KW: Thank you. The experience was both gratifying and frustrating. We had an unusually large number of high quality potential acquirers and had to spend a great deal of time with each of them to narrow the field to a more manageable number. The ideal partner was someone who respected what we have accomplished and the principles upon which our business was built. That ideal partner's concept of the future would be centered on both employees and customers. We had excellent professional guidance from our investment banker, and we ultimately chose Warburg Pincus as the company that best met the needs and expectations of our customers, employees and investors. In some respects the process was longer than usual because we spent a great deal of time in preparation and partner evaluation, with the resulting depth of the process making it fairly exhausting for much of senior management. In the end I am satisfied that we were thorough and am glad that it is behind us so that management can focus on continuing to build a great company.
BK: What's next for you now?
KW: During the past year, I have literally had two jobs: the job of running the Company, and the job of participating in the Company's M&A process. Because we were having a record year with nearly 40% growth, on top of a record year of more than 30% growth, the first job was job enough. Working through this process left little time to prioritize my personal post-transaction plans and activities. We were about half-way through the process with Warburg Pincus when it became clear that Warburg was looking for a long term CEO commitment. I was unwilling to make a full-time commitment for more than three years, as I generally anticipated my desire to pursue other interests within Warburg's time horizon; and this led Warburg to consider other leadership options. So, fundamentally, my departure was not really planned. Since the announcement was made, I have received inquires regarding public and private company board membership and professional consulting. I will be thinking about the best options to pursue over the coming weeks.

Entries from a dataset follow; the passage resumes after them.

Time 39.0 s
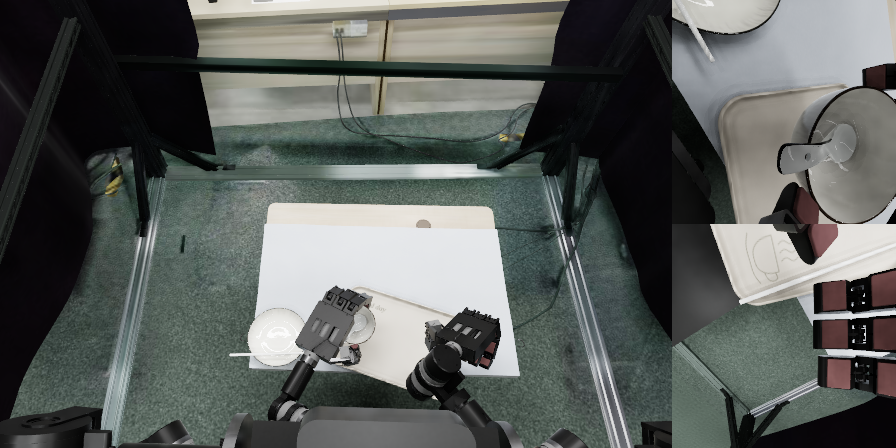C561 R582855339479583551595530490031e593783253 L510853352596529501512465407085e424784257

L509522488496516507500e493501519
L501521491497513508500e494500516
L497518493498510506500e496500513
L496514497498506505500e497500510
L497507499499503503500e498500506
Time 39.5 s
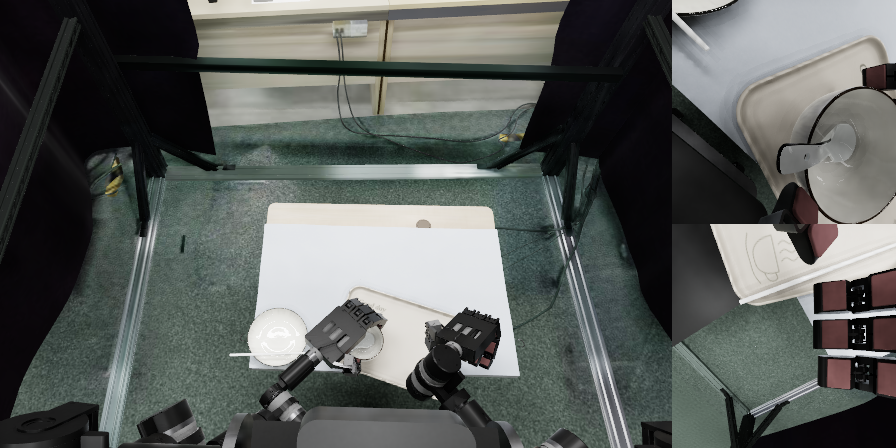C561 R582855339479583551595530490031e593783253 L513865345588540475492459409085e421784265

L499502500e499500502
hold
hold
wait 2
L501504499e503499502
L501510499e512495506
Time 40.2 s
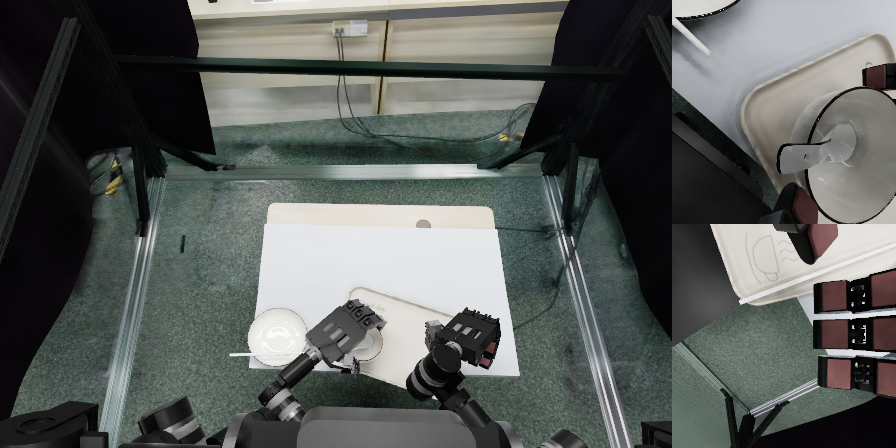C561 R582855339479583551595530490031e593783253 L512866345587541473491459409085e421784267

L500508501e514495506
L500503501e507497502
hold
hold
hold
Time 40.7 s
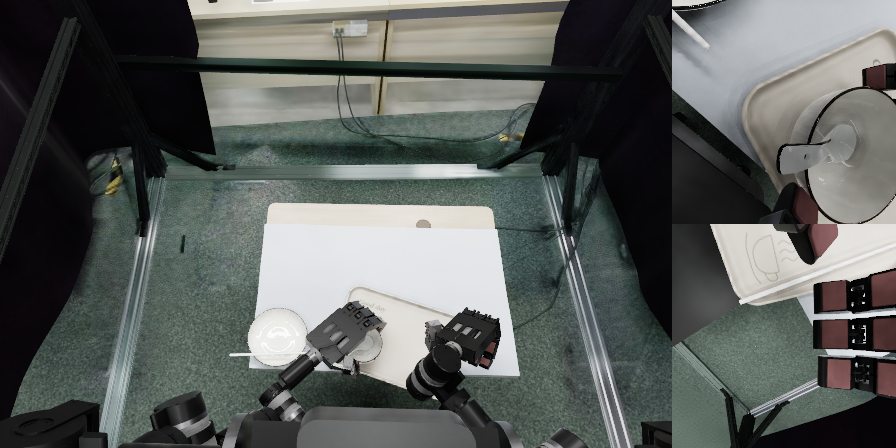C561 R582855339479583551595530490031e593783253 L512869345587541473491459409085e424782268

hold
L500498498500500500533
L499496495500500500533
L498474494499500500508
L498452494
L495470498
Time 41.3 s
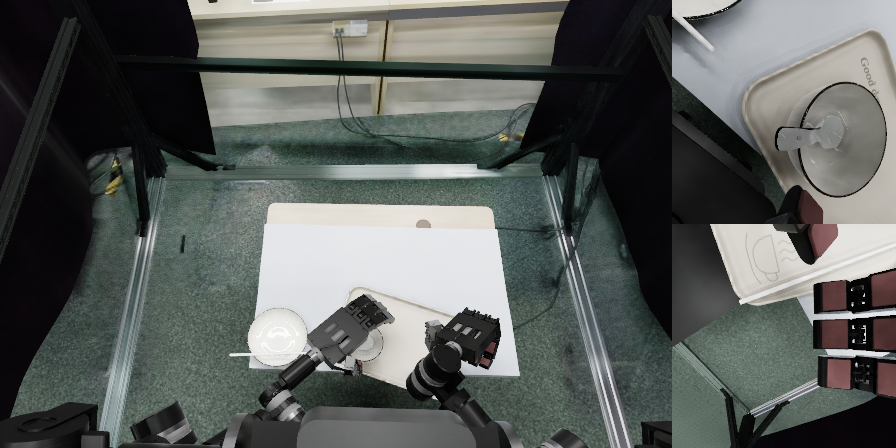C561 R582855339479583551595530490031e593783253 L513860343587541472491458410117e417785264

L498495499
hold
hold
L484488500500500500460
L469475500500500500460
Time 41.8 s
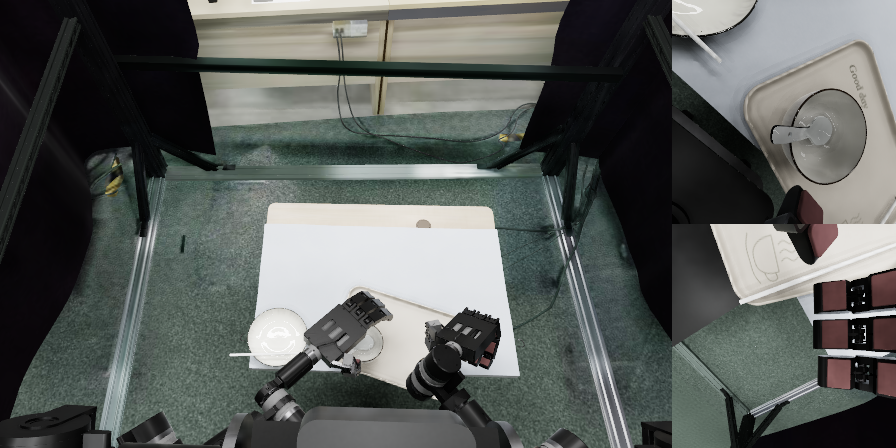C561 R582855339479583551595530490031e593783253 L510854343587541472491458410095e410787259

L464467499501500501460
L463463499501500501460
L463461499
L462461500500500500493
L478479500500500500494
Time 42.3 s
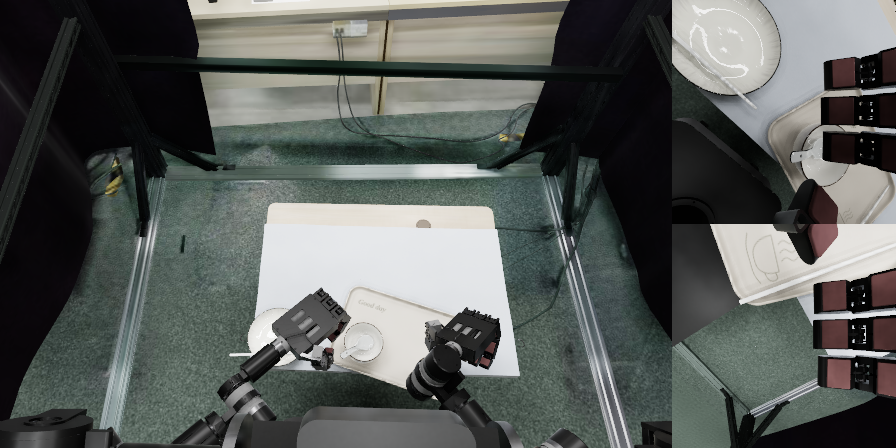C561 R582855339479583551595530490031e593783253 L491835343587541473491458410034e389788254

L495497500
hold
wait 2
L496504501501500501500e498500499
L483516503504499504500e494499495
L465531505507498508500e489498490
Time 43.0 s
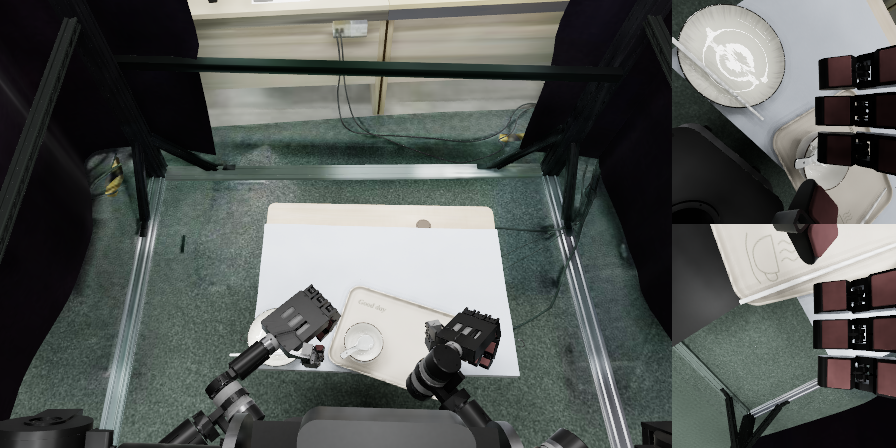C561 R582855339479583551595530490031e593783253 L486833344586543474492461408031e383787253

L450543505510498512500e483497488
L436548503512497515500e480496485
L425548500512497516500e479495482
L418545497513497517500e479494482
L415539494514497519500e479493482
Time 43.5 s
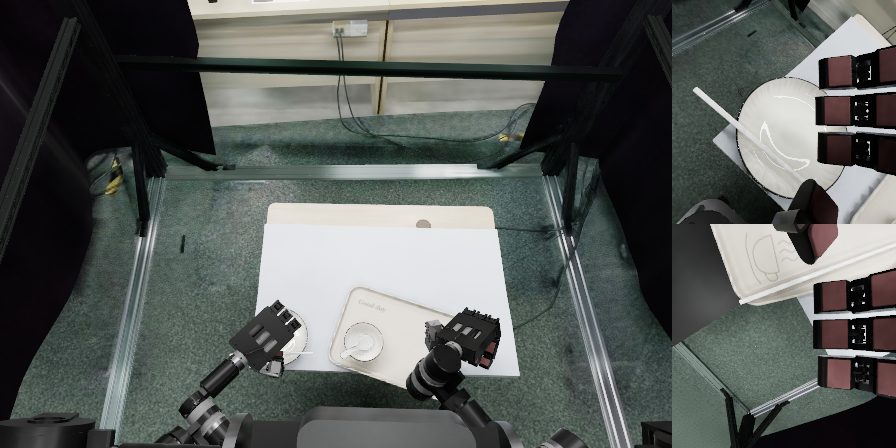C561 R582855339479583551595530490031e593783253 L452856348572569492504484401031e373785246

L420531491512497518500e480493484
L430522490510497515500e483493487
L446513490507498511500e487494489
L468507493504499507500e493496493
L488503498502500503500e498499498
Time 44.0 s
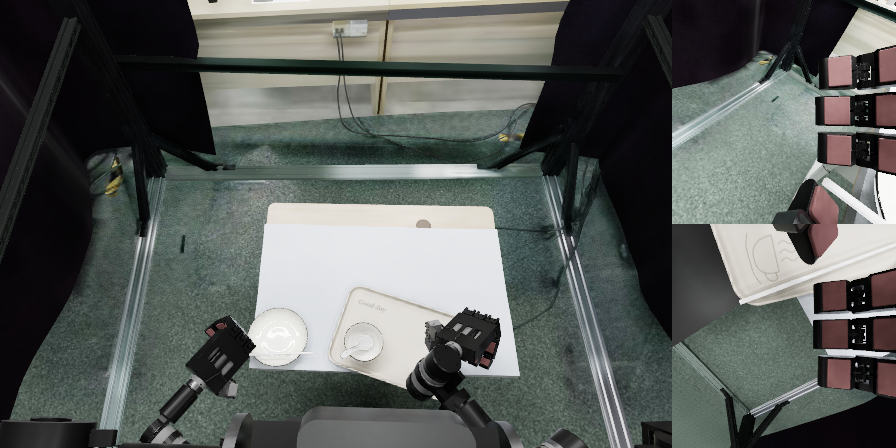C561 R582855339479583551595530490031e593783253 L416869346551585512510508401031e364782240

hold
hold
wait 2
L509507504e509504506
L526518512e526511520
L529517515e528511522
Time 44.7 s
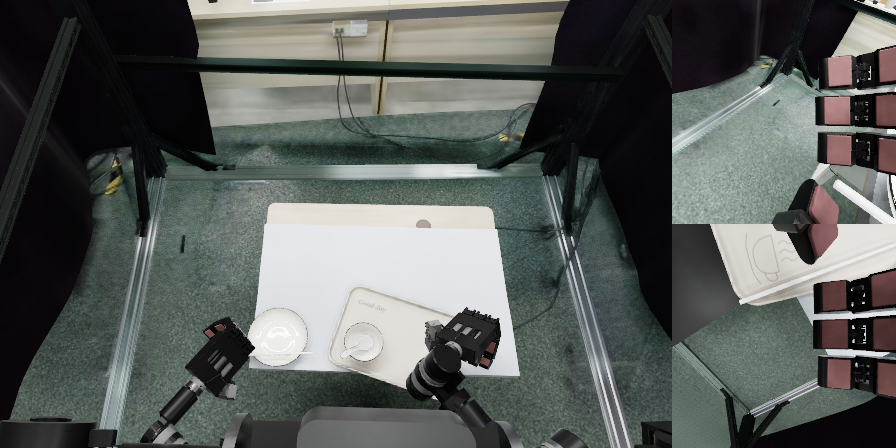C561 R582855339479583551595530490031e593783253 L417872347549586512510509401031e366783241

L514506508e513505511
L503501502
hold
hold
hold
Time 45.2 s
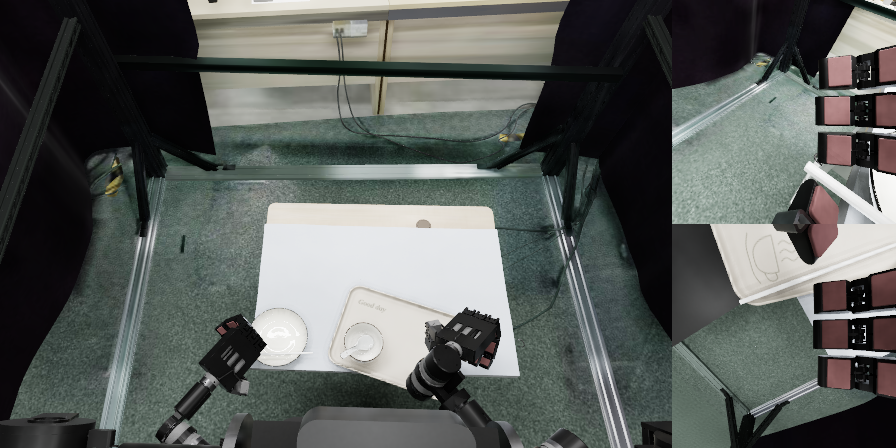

BK: Jay, It looks like December was a very heavy month for M&A activity overall--what have you seen, and why do you think there's been so much M&A in the last month or so?
JB: December is often a heavy month for business activity, depending of course on related economic and sector dynamics. Our firm experienced another record year closing 12 transactions, but to your point, it was back-end loaded: 5 of our deals closed in Q4 and 4 of those were in December, with an additional 2 deals that were ready to close but rolled into January for tax or other purposes. One reason for year-end activity is of course the natural tendency to seek completion of prior projects, enabling one to focus on the future as the calendar shift emphasizes the arrival of that future. But certain business climate factors had, and will continue to have, a more important impact: M&A has been particularly strong because the capital markets are healthy and the economy is relatively stable (and stability in this context means both a low likelihood of big downside and a backdrop of only modest growth). Together these factors imply that stock currencies are well valued, cost of capital is low and inorganic growth opportunities such as acquisitions are in greater demand. The latter is particularly true in several Technology sectors as the space matures overall, customers increasingly seek to deal with fewer vendors and the resulting consolidation wave continues. The integration of enterprise technologies has always been a meaningful M&A risk, but such integration is beginning to become easier too as we slowly start to see real adoption of standards. We see continuation of a robust M&A market as long as this foundation remains in place - which bodes well for the near term: we believe it is in fact still an opportune time to explore M&A and later round growth financing.